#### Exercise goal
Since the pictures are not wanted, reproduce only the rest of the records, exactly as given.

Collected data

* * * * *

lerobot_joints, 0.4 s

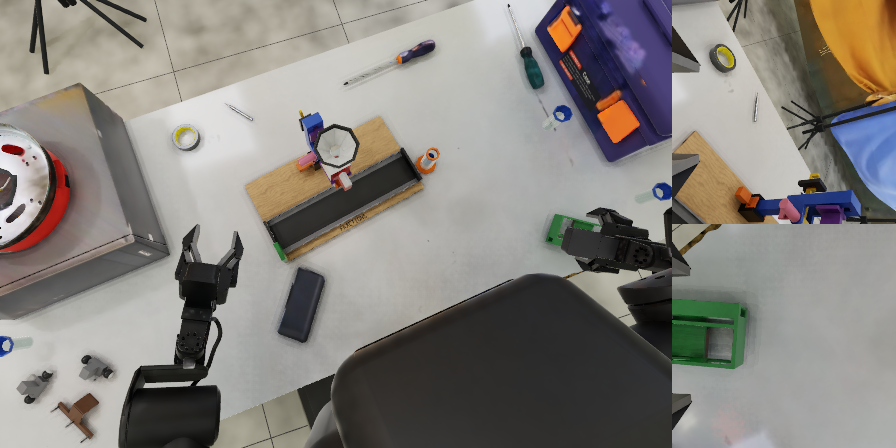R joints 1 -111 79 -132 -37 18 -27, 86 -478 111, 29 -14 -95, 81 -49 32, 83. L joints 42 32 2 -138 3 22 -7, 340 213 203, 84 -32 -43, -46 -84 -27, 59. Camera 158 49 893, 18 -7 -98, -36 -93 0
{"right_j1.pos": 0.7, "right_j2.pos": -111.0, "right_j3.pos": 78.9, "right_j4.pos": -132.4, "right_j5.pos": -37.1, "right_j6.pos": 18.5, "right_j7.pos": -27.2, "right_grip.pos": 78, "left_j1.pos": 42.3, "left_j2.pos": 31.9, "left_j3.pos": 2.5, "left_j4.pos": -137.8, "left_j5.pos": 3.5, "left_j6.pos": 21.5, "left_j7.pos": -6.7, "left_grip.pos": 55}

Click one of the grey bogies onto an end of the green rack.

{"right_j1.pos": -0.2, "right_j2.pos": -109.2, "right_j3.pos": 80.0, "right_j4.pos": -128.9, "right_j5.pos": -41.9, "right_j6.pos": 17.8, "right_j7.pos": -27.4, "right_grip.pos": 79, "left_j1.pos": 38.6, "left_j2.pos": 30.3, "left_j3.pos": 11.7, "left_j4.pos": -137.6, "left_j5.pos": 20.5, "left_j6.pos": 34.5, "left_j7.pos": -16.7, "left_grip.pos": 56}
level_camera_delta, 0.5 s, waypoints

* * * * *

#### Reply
lerobot_joints, 0.4 s

R joints 1 -111 79 -132 -37 18 -27, 86 -478 111, 29 -14 -95, 81 -49 32, 83. L joints 42 32 2 -138 3 22 -7, 340 213 203, 84 -32 -43, -46 -84 -27, 59. Camera 158 49 893, 18 -7 -98, -36 -93 0
{"right_j1.pos": 0.7, "right_j2.pos": -111.0, "right_j3.pos": 78.9, "right_j4.pos": -132.4, "right_j5.pos": -37.1, "right_j6.pos": 18.5, "right_j7.pos": -27.2, "right_grip.pos": 78, "left_j1.pos": 42.3, "left_j2.pos": 31.9, "left_j3.pos": 2.5, "left_j4.pos": -137.8, "left_j5.pos": 3.5, "left_j6.pos": 21.5, "left_j7.pos": -6.7, "left_grip.pos": 55}

Click one of the grey bogies onto an end of the green rack.

{"right_j1.pos": -0.2, "right_j2.pos": -109.2, "right_j3.pos": 80.0, "right_j4.pos": -128.9, "right_j5.pos": -41.9, "right_j6.pos": 17.8, "right_j7.pos": -27.4, "right_grip.pos": 79, "left_j1.pos": 38.6, "left_j2.pos": 30.3, "left_j3.pos": 11.7, "left_j4.pos": -137.6, "left_j5.pos": 20.5, "left_j6.pos": 34.5, "left_j7.pos": -16.7, "left_grip.pos": 56}
level_camera_delta, 0.5 s, waypoints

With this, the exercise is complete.